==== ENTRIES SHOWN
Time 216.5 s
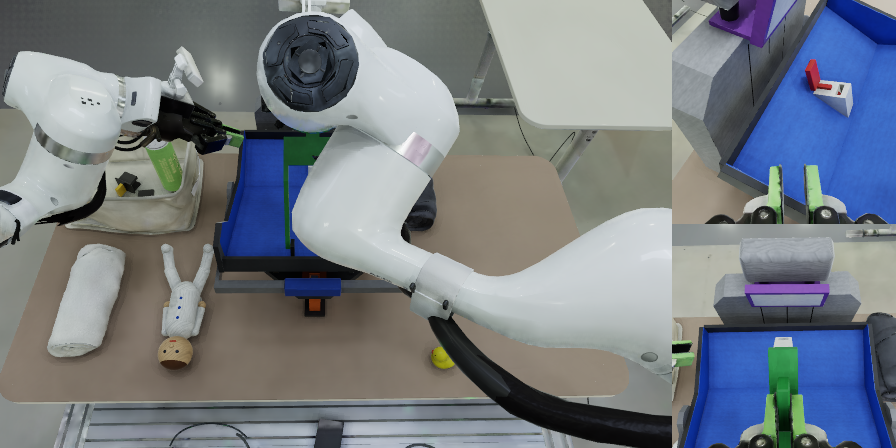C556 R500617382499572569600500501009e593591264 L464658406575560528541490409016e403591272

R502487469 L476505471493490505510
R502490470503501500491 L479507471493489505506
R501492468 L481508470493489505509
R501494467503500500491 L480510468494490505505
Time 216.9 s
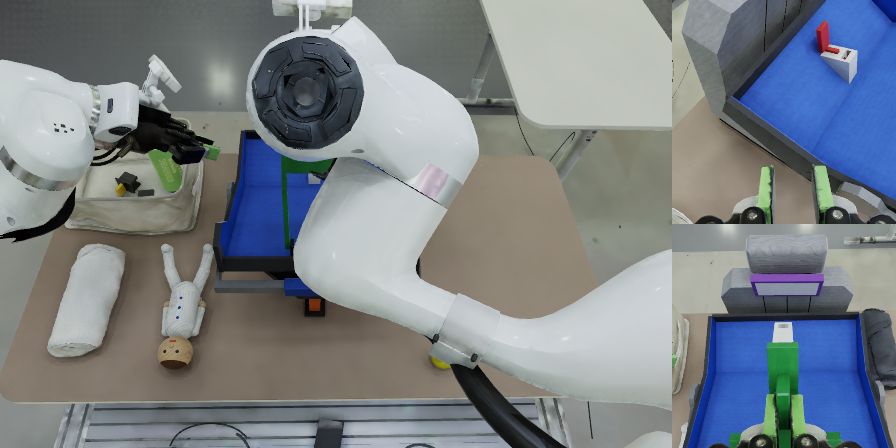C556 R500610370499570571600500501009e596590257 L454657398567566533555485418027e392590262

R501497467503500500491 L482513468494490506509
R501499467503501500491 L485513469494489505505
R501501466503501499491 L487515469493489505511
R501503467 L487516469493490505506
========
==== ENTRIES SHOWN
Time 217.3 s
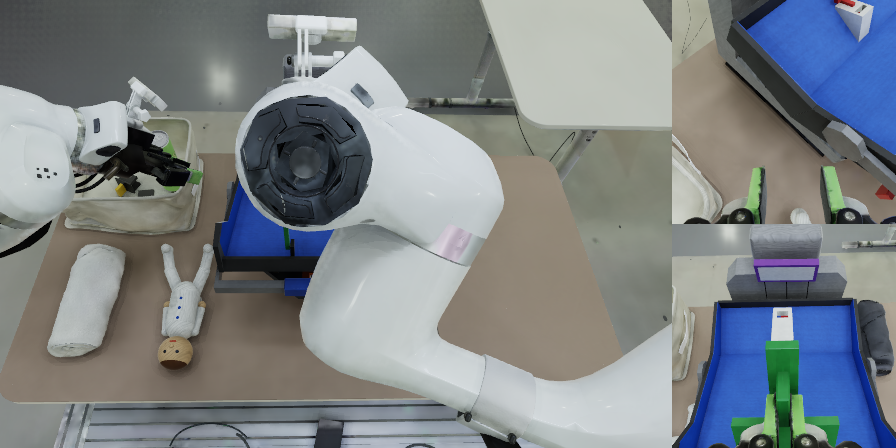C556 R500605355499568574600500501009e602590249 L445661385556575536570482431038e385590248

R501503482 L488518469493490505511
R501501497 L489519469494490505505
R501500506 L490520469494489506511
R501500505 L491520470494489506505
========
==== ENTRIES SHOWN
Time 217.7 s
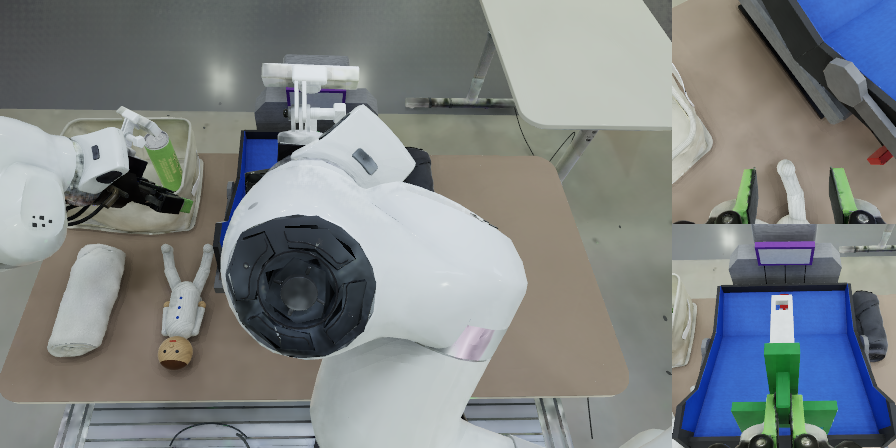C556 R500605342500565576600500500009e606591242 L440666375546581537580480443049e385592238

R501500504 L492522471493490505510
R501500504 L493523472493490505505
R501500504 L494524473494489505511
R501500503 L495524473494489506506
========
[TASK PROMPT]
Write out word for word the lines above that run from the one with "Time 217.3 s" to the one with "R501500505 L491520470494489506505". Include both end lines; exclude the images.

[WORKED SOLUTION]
Time 217.3 s
C556 R500605355499568574600500501009e602590249 L445661385556575536570482431038e385590248

R501503482 L488518469493490505511
R501501497 L489519469494490505505
R501500506 L490520469494489506511
R501500505 L491520470494489506505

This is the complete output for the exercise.